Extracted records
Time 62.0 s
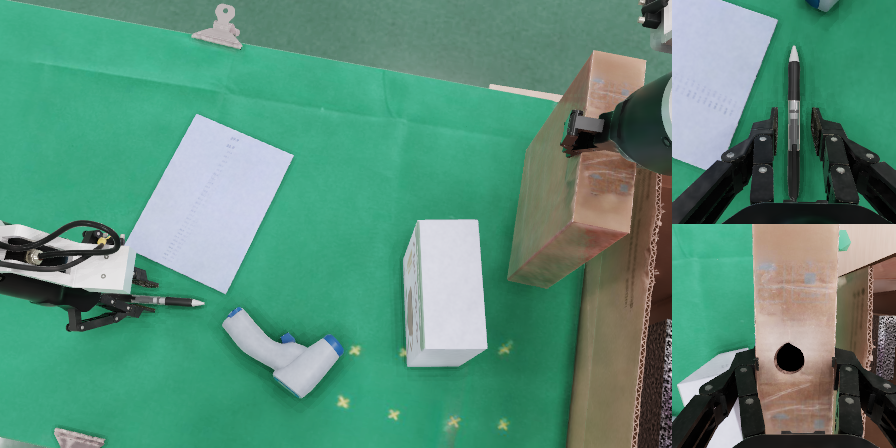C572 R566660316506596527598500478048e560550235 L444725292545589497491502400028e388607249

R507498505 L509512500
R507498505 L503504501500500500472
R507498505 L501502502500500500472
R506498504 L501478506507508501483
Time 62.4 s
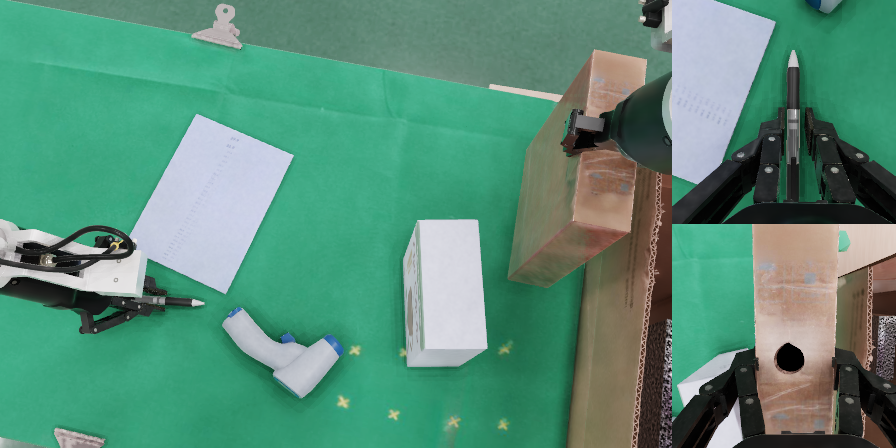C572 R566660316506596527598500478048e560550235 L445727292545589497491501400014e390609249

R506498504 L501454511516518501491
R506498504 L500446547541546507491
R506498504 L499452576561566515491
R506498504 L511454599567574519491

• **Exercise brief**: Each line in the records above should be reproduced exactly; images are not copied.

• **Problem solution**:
Time 62.0 s
C572 R566660316506596527598500478048e560550235 L444725292545589497491502400028e388607249

R507498505 L509512500
R507498505 L503504501500500500472
R507498505 L501502502500500500472
R506498504 L501478506507508501483
Time 62.4 s
C572 R566660316506596527598500478048e560550235 L445727292545589497491501400014e390609249

R506498504 L501454511516518501491
R506498504 L500446547541546507491
R506498504 L499452576561566515491
R506498504 L511454599567574519491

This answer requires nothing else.